We were likely the last bus to load and some of our folks more-or-less just ignored where they were being directed to get on our bus but the gang somehow managed to stay intact - and, as luck would have it, I think we happened on to a lovely outing.

As with the Pre-Conference Excursion, our bus wound its way back to the shores of Seneca Lake - although this time we travelled up the eastern shore to the Banana Belt that we'd previously heard about. The "tropicality" of the sub-region was manifested more as rain forest than equatorial sunshine however - at least for a brief portion of our visit to the vineyard. A little shower did nothing to dampen our moods or the vista though. Everyone's biggest concern was that the rain might be watering down the wine in our glasses.

The theme to our excursion was "Senses of Place" and we were first greeted in one of the Hazlitt 1852 vineyards by principals of four local wineries - Hazlitt 1852, Keuka Spring, Heart & Hands and Sheldrake Point - two from Seneca Lake and two from neighbouring Cayuga Lake. Much to my delight, our hosts each poured a Riesling to provide a sense of the terroir as they discussed the region and their particular directions and aspirations for their viticulture and winemaking.

The next step to happiness was a walkabout tasting at Hazlitt's dining pavilion. Each of the four wineries offered a couple of different wines while providing a chance for a little one-on-one discussion.

There were a couple of standout wines on my dance card: the Hazlitt 1853 Cab Franc and the Heart & Hands Polarity, the latter being a "unique white wine made from 100% Pinot Noir grapes" (at least that's what the winery website calls it - sounded like a Rosé to me, but a tasty one at that).

Unfortunately, I didn't have a chance to try all the hard ciders and craft beers that were also on offer before we were called to the dinner table.

1977.  2012 Hazlitt 1852 Vineyards Cabernet Franc  (Finger Lakes - New York)

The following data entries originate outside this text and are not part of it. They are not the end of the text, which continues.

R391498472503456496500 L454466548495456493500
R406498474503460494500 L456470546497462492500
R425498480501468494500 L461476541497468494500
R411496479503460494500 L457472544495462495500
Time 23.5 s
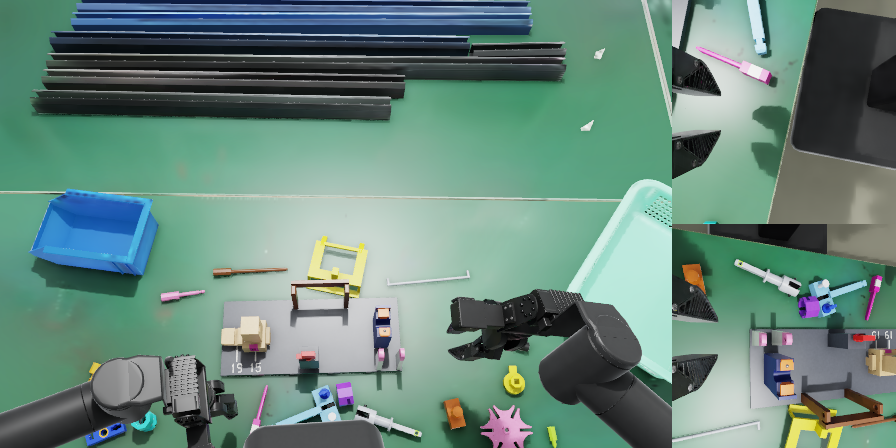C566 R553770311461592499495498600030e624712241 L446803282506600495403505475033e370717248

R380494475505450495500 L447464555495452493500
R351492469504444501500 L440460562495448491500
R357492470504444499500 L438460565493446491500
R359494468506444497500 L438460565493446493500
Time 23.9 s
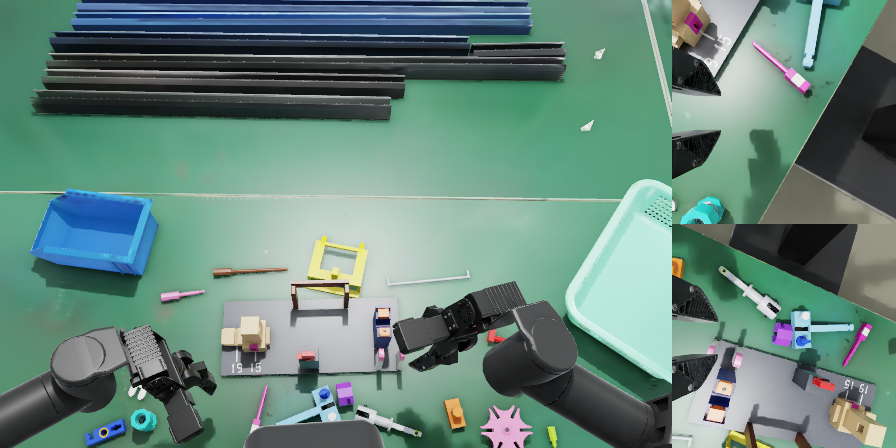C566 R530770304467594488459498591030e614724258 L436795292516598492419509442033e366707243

Although this Cab Franc wasn't one of the wines that was served with dinner, as mentioned above, it was a favourite for the day and I certainly requested enough refills to qualify this as the one bottle to add to The List. Turns out I'm not the only person to take a hankering to the wine. Within a couple weeks of our leaving the Finger Lakes and WBC15, this wine ended up winning the Best Red Wine at the 2015 New York State Fair. Not that I had any extra room in my luggage - or on my Customs declaration - for additional bottles, but I do wish I'd have had a chance to visit the tasting room and pick up at least one bottle of this full bodied and richly flavoured wine to bring home.

A four course menu was prepared by local restauranteur, Dano Hutnick, and paired with a wine from each of the four wineries present. From chilled tomato soup and seafood stuffed cabbage to pork cheek goulash and home grown apricot napoleon, chef aimed to emphasize what was local and fresh at the moment. Our host wineries continued to show their versatility and poured Grüner Veltliner, Gewürztraminer, Pinot Noir and a Riesling Ice Wine.

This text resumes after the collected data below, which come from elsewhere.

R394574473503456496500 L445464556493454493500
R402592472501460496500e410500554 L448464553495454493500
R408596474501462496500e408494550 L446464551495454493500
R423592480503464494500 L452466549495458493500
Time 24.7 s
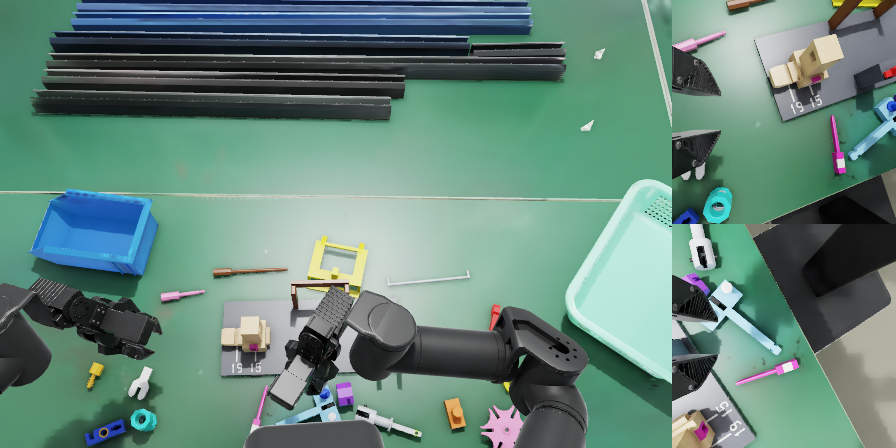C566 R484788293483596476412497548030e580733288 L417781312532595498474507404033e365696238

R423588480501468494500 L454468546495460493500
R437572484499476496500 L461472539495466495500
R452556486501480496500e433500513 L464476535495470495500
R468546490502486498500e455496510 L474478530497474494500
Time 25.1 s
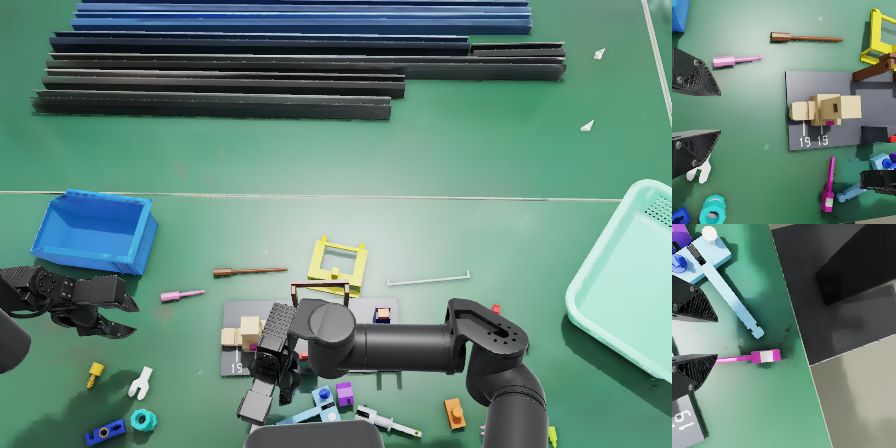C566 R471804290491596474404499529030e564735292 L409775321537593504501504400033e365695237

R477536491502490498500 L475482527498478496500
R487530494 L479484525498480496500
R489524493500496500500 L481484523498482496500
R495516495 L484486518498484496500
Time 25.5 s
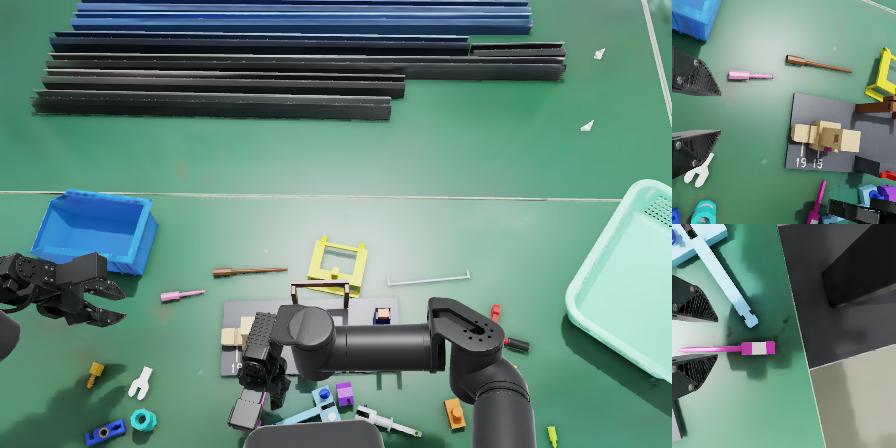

As leisurely and enjoyable as our outing had been, we were corralled back onto the bus as a reception at the Rockwell Museum had been planned back in Corning. Proving that our hosts were more than just pretty faces, they kept a (by now) much livelier crowd both occupied and amused with craft beer and Riesling tattoo stickers. I tell you, there's never a dull moment at these Wine Bloggers Conferences.